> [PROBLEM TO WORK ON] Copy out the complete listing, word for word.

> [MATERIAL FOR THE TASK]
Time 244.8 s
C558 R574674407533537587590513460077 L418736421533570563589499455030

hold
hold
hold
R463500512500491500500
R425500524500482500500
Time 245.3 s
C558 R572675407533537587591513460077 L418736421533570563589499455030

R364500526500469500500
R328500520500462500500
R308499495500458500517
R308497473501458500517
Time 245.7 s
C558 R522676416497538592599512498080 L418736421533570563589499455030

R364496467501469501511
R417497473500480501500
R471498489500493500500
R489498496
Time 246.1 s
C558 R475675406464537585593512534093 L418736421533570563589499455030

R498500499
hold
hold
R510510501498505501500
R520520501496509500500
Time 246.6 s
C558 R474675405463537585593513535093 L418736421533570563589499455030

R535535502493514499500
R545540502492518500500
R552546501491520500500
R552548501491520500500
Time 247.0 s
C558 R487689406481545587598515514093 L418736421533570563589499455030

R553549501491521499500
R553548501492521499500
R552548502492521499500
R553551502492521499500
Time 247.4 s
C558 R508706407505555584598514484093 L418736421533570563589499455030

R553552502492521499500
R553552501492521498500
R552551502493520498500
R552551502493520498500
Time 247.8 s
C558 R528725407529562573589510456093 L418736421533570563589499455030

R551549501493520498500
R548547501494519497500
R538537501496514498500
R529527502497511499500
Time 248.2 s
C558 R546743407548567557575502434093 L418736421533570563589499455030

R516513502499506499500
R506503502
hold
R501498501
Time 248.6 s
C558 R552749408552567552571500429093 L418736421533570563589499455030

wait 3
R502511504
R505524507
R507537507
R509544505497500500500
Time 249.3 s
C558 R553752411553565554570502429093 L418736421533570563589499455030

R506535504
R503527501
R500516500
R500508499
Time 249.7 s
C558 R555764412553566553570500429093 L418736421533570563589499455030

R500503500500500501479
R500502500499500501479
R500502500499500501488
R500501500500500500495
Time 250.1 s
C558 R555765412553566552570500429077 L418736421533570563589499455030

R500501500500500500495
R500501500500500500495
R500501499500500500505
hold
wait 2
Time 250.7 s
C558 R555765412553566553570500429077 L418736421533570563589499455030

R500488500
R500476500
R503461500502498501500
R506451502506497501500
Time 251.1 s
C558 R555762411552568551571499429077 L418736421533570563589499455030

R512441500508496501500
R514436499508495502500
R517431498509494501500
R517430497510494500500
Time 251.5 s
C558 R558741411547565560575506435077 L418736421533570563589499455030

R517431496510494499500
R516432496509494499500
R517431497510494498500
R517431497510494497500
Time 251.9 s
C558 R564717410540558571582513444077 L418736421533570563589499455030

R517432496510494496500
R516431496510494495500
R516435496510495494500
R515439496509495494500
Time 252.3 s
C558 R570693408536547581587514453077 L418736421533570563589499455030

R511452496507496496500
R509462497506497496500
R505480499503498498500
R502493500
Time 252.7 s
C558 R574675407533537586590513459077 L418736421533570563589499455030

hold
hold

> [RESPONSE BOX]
Time 244.8 s
C558 R574674407533537587590513460077 L418736421533570563589499455030

hold
hold
hold
R463500512500491500500
R425500524500482500500
Time 245.3 s
C558 R572675407533537587591513460077 L418736421533570563589499455030

R364500526500469500500
R328500520500462500500
R308499495500458500517
R308497473501458500517
Time 245.7 s
C558 R522676416497538592599512498080 L418736421533570563589499455030

R364496467501469501511
R417497473500480501500
R471498489500493500500
R489498496
Time 246.1 s
C558 R475675406464537585593512534093 L418736421533570563589499455030

R498500499
hold
hold
R510510501498505501500
R520520501496509500500
Time 246.6 s
C558 R474675405463537585593513535093 L418736421533570563589499455030

R535535502493514499500
R545540502492518500500
R552546501491520500500
R552548501491520500500
Time 247.0 s
C558 R487689406481545587598515514093 L418736421533570563589499455030

R553549501491521499500
R553548501492521499500
R552548502492521499500
R553551502492521499500
Time 247.4 s
C558 R508706407505555584598514484093 L418736421533570563589499455030

R553552502492521499500
R553552501492521498500
R552551502493520498500
R552551502493520498500
Time 247.8 s
C558 R528725407529562573589510456093 L418736421533570563589499455030

R551549501493520498500
R548547501494519497500
R538537501496514498500
R529527502497511499500
Time 248.2 s
C558 R546743407548567557575502434093 L418736421533570563589499455030

R516513502499506499500
R506503502
hold
R501498501
Time 248.6 s
C558 R552749408552567552571500429093 L418736421533570563589499455030

wait 3
R502511504
R505524507
R507537507
R509544505497500500500
Time 249.3 s
C558 R553752411553565554570502429093 L418736421533570563589499455030

R506535504
R503527501
R500516500
R500508499
Time 249.7 s
C558 R555764412553566553570500429093 L418736421533570563589499455030

R500503500500500501479
R500502500499500501479
R500502500499500501488
R500501500500500500495
Time 250.1 s
C558 R555765412553566552570500429077 L418736421533570563589499455030

R500501500500500500495
R500501500500500500495
R500501499500500500505
hold
wait 2
Time 250.7 s
C558 R555765412553566553570500429077 L418736421533570563589499455030

R500488500
R500476500
R503461500502498501500
R506451502506497501500
Time 251.1 s
C558 R555762411552568551571499429077 L418736421533570563589499455030

R512441500508496501500
R514436499508495502500
R517431498509494501500
R517430497510494500500
Time 251.5 s
C558 R558741411547565560575506435077 L418736421533570563589499455030

R517431496510494499500
R516432496509494499500
R517431497510494498500
R517431497510494497500
Time 251.9 s
C558 R564717410540558571582513444077 L418736421533570563589499455030

R517432496510494496500
R516431496510494495500
R516435496510495494500
R515439496509495494500
Time 252.3 s
C558 R570693408536547581587514453077 L418736421533570563589499455030

R511452496507496496500
R509462497506497496500
R505480499503498498500
R502493500
Time 252.7 s
C558 R574675407533537586590513459077 L418736421533570563589499455030

hold
hold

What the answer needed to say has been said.